AMP Aptamer Programs DNA Tile Cohesion without Canonical Base Pairing

Tile-based DNA self-assembly provides a versatile approach for the construction of a wide range of nanostructures for various applications such as nanomedicine and advanced materials. The inter-tile interactions are primarily programmed by base pairing, particularly Watson-Crick base pairing.

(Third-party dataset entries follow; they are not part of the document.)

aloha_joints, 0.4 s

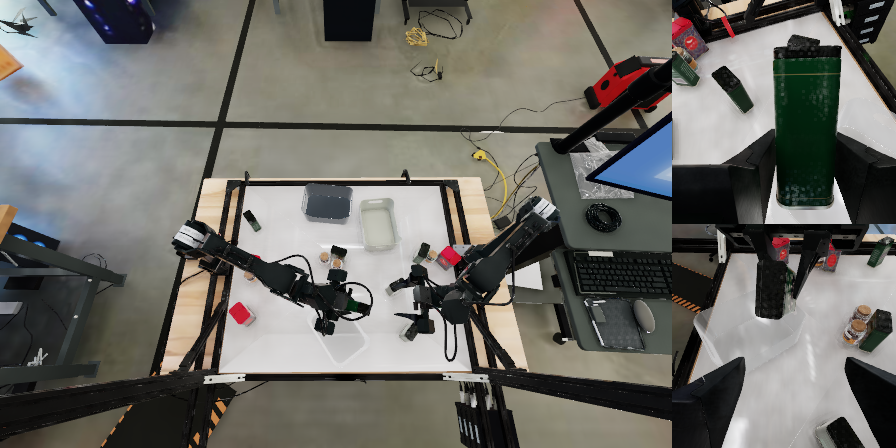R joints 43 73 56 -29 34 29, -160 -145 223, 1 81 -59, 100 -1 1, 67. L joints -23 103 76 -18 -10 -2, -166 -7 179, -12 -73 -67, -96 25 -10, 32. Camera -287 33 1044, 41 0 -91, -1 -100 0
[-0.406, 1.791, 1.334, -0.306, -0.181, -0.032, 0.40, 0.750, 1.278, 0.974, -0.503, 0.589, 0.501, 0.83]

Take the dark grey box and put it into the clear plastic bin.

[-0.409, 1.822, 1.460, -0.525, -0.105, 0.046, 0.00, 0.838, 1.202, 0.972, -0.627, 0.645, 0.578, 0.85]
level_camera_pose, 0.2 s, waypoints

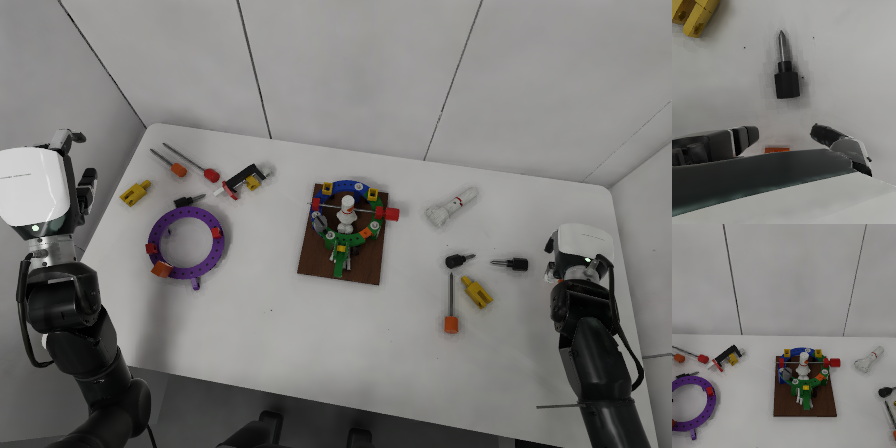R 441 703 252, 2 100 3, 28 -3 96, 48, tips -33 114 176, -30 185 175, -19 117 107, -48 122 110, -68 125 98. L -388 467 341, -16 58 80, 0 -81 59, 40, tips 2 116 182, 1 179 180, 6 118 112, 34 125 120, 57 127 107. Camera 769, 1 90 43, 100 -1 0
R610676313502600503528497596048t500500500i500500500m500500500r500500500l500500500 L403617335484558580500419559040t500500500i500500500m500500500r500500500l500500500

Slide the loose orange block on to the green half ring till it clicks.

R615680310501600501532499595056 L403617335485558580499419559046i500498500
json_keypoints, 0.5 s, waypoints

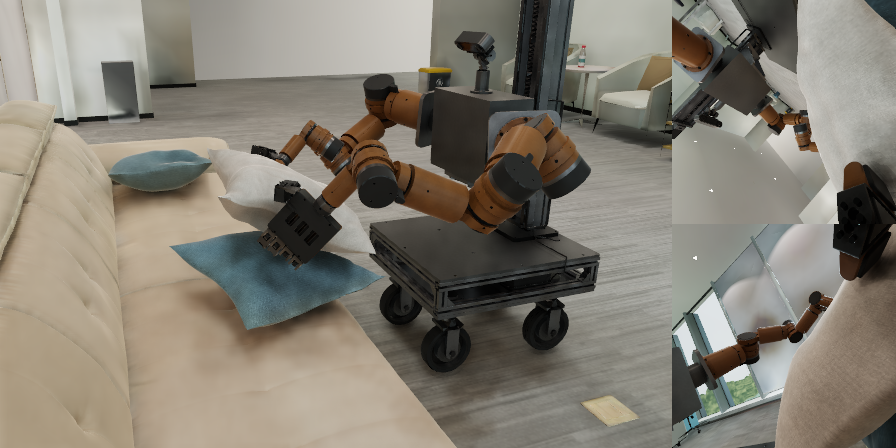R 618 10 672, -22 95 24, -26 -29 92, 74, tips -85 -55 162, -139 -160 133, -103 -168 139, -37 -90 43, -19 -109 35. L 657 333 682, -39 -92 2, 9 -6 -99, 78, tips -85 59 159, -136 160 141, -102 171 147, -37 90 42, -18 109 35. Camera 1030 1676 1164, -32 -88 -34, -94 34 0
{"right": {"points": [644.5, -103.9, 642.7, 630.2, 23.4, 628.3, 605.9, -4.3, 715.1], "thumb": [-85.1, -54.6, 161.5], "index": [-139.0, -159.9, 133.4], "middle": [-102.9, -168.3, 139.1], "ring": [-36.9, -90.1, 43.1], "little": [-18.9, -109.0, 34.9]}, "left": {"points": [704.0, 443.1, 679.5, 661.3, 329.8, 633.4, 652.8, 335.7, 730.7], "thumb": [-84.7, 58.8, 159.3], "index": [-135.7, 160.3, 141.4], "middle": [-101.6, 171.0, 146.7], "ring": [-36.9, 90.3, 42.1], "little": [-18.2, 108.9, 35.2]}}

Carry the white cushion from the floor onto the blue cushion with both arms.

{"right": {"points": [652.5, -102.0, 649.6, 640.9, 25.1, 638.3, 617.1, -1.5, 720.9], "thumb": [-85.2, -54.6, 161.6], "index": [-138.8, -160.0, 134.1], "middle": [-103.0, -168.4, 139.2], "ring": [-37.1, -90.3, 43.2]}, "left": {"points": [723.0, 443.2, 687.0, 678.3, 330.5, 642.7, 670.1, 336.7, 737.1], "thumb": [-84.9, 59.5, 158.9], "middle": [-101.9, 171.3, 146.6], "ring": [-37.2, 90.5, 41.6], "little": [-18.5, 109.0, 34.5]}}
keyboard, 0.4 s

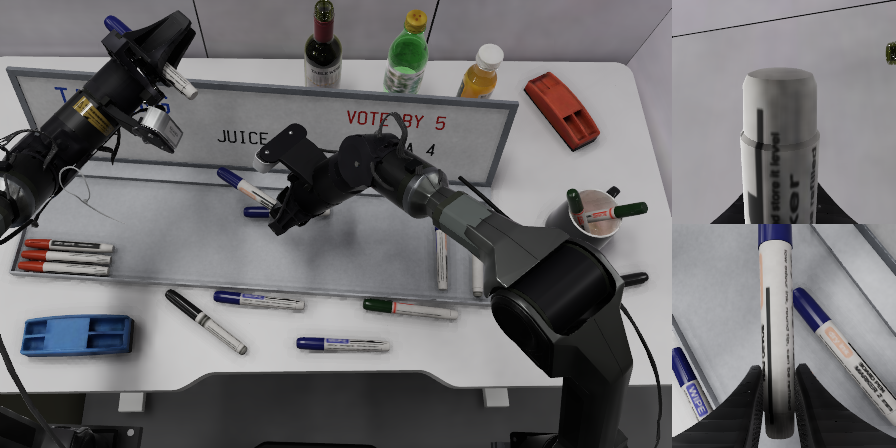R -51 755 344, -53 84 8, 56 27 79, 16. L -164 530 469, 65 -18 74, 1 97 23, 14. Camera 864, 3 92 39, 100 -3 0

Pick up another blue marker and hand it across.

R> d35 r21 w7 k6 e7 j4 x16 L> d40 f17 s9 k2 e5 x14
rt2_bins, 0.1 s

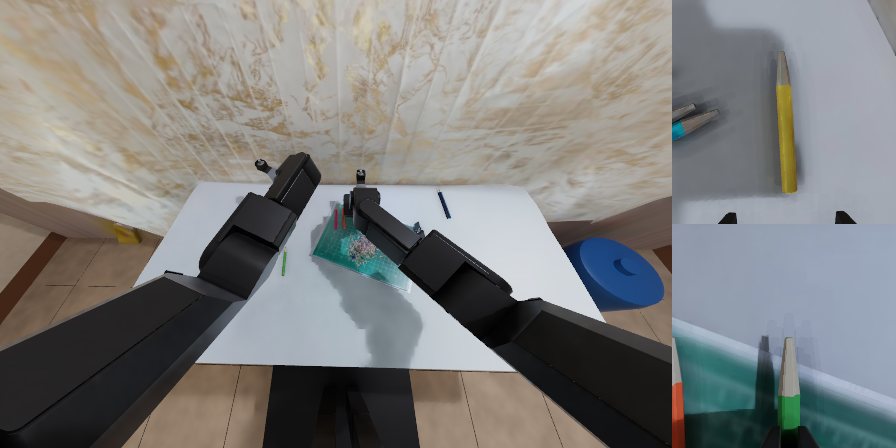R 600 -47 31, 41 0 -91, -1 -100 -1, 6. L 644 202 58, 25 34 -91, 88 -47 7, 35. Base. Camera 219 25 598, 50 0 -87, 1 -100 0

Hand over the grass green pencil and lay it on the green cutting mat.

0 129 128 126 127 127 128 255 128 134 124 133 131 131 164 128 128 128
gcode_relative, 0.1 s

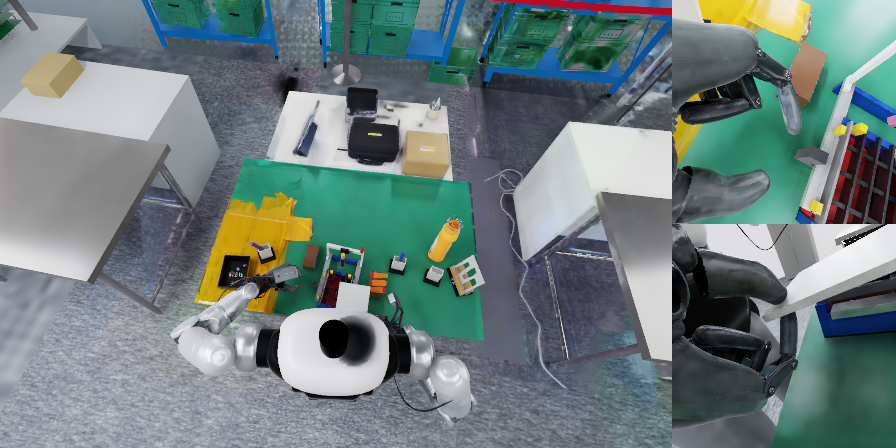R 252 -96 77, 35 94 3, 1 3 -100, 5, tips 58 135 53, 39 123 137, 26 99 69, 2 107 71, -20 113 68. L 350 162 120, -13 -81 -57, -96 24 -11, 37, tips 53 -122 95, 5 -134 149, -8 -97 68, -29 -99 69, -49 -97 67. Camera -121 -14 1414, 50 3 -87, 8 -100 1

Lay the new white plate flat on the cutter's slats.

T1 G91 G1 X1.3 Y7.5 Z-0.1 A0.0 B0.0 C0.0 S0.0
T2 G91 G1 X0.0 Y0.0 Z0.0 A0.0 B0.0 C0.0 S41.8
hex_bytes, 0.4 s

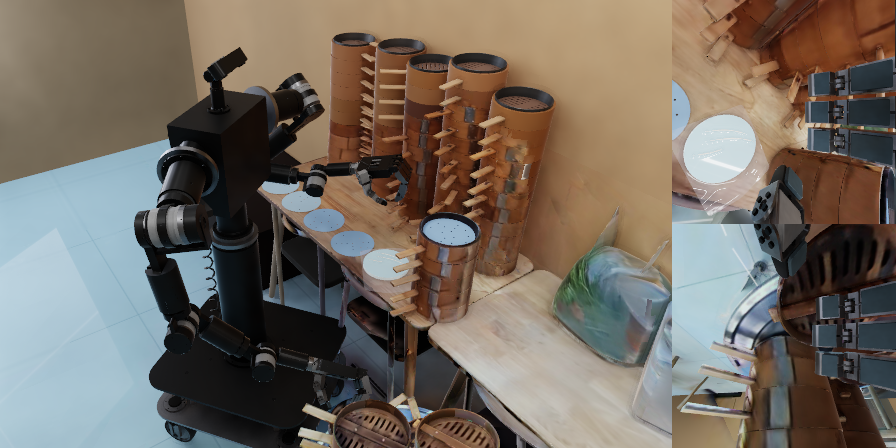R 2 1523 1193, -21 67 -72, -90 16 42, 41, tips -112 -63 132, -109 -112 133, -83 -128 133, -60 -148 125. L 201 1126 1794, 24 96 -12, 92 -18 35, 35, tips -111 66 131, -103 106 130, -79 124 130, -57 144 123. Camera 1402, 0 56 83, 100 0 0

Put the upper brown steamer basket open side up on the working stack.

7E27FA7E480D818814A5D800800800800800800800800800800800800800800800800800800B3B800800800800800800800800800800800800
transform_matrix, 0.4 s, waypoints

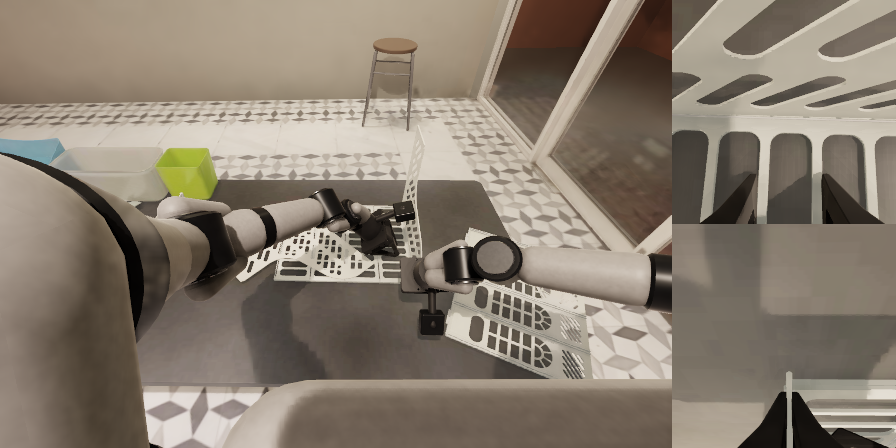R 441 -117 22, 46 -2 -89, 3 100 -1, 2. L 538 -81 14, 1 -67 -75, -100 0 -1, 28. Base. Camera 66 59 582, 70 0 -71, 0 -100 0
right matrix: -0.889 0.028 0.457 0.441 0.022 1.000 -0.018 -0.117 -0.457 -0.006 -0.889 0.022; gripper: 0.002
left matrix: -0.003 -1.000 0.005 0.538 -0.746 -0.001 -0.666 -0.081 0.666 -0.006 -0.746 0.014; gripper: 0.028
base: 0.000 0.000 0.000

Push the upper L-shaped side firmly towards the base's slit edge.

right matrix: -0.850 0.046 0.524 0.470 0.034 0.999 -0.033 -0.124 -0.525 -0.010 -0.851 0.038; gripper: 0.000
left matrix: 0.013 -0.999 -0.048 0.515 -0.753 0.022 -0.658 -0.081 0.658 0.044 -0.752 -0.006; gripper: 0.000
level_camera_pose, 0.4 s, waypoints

To further expand the tool box for DNA nanotechnology, herein, we have designed DNA tiles that contain both ligands and aptamers. Upon ligand-aptamer binding, tiles associate into geometrically well-defined nanostructures. This strategy has been demonstrated by the assembly of a series of DNA nanostructures, which have been thoroughly characterized by gel electrophoresis and atomic force microscopy. This new inter-tile cohesion could bring new potentials to DNA self-assembly in the future. For example, the addition of free ligand could modulate the nanostructure formation. In the case of biological ligands, DNA self-assembly could be related to the presence of certain ligands.

Automated summary

Tile-based DNA self-assembly is a versatile method for constructing various nanostructures. By adding ligands and aptamers to DNA tiles, geometrically well-defined nanostructures can be formed through ligand-aptamer binding. This new inter-tile cohesion could have potential applications in DNA self-assembly.